- Born: 11 May 1953 India
- Died: 29 June 2020 (aged 67) Hyderabad, India
- Occupation: Scientist
- Known for: Insect Molecular Physiology, Integrated Insect Pest Management, Comparative Physiology, Endocrinology

= Aparna Dutta Gupta =

Indian scientist and professor (born 1953)

Aparna Dutta Gupta (11 May 1953 - 29 June 2020) was an Indian zoologist, Professor and academic. She taught in the Department of Animal Biology, School of Life Sciences, University of Hyderabad. Her research focused on zoology, developmental biology and endocrinology.
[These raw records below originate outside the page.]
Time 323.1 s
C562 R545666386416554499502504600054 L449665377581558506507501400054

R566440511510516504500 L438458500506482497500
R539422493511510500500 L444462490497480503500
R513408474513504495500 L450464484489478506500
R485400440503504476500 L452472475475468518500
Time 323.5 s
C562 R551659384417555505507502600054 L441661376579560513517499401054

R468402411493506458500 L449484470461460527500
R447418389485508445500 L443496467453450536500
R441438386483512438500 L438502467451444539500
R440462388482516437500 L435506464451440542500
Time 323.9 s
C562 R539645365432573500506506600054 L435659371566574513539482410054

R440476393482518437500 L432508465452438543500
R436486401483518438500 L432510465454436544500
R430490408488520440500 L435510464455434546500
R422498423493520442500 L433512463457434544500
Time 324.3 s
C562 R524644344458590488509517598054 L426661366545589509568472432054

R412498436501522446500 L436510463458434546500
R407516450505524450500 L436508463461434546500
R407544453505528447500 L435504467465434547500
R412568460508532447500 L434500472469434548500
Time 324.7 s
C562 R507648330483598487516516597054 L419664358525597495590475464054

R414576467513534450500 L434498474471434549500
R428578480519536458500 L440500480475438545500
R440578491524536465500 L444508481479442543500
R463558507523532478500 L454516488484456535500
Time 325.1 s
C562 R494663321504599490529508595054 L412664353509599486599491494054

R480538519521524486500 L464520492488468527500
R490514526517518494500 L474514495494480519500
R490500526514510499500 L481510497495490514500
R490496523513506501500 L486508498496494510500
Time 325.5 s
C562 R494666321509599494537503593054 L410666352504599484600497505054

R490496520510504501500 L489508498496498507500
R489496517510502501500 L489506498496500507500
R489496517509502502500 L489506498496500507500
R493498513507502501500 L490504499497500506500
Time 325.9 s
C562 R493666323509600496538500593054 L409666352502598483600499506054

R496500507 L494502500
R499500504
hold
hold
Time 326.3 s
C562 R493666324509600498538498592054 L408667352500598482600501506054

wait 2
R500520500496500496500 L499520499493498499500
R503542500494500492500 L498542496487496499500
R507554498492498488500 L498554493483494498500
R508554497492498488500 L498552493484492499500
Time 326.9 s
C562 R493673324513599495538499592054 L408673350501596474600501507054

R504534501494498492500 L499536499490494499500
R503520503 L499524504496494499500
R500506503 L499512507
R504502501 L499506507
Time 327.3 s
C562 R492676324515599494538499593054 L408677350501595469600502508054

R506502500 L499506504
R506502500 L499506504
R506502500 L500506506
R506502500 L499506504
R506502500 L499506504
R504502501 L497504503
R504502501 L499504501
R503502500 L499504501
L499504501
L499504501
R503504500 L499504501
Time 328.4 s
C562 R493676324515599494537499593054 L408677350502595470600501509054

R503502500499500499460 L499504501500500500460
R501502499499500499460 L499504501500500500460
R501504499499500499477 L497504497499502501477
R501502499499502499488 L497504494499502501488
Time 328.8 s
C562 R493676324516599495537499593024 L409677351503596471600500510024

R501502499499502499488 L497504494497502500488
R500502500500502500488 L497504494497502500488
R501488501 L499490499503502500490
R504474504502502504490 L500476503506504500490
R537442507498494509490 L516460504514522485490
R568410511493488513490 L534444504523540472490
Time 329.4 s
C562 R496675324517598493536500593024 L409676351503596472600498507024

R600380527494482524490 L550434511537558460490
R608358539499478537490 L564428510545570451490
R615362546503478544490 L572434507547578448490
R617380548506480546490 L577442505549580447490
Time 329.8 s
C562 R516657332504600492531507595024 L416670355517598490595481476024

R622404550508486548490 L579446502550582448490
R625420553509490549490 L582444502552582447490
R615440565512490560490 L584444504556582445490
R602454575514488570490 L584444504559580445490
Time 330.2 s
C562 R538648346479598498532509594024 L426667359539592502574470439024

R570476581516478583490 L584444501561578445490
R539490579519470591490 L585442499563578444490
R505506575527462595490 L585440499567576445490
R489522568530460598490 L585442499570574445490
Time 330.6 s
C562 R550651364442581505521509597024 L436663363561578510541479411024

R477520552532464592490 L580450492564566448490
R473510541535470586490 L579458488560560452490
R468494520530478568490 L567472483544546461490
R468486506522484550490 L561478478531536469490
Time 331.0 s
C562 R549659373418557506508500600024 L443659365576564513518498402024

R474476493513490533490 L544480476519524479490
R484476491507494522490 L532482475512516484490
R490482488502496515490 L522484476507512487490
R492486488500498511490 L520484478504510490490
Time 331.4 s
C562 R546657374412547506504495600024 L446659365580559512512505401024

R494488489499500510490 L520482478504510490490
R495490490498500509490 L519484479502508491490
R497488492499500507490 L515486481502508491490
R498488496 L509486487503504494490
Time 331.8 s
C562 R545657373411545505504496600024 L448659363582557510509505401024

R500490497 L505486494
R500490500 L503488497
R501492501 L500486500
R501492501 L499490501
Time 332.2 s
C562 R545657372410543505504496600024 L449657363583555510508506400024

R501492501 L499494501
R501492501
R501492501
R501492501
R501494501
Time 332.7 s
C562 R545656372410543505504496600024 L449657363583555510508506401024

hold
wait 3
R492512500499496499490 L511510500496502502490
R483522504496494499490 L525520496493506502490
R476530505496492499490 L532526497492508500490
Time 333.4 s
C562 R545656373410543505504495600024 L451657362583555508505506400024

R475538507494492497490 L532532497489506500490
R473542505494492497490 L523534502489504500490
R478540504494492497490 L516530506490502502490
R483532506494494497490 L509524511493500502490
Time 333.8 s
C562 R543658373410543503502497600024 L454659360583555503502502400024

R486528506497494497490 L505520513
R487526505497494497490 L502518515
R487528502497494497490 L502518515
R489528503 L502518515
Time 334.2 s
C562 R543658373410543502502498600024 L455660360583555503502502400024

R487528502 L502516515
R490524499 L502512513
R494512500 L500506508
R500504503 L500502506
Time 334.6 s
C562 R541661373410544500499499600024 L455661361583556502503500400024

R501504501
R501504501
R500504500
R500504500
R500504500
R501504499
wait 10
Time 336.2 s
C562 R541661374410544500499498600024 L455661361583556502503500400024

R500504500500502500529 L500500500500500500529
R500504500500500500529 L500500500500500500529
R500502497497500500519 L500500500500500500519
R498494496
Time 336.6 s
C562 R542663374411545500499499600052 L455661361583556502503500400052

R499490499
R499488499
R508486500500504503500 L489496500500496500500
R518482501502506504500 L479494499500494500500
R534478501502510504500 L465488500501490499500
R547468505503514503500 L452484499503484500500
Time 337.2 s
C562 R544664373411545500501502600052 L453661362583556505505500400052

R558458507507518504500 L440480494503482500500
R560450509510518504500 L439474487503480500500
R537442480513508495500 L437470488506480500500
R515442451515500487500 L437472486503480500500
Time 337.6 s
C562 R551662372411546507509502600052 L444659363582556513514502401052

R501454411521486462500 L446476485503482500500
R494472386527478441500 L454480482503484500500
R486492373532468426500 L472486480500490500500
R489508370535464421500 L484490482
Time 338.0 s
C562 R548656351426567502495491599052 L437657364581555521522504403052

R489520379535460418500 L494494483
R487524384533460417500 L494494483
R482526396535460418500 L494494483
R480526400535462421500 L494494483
She carried out research in the field of insect physiology, focusing on pests and their control.

==Early life and education==

Gupta obtained her bachelor's, masters, and doctoral degrees from Banaras Hindu University.

She was a Fulbright Scholar and visiting scientist at the Department of Biology of Marquette University, Milwaukee, USA, from 1984–1985. She was also a fellow of the Indo-German Exchange Programme (1991), INSA-Czech Academy Exchange (2000), DST-DAAD Personal Exchange (1999–2003), INSA-DFG International Exchange (2008) and INSA-JSPS Bilateral Exchange (2012). She is also an elected Fellow of Indian National Science Academy (INSA), Indian Academy of Sciences (IASc), and the National Academy of Sciences (NASI).

==Career==
Gupta was the Coordinator of the Centre for Biotechnology (2003–2006) and also served as Head of the Department of Animal Sciences (2003–2007) at the University of Hyderabad.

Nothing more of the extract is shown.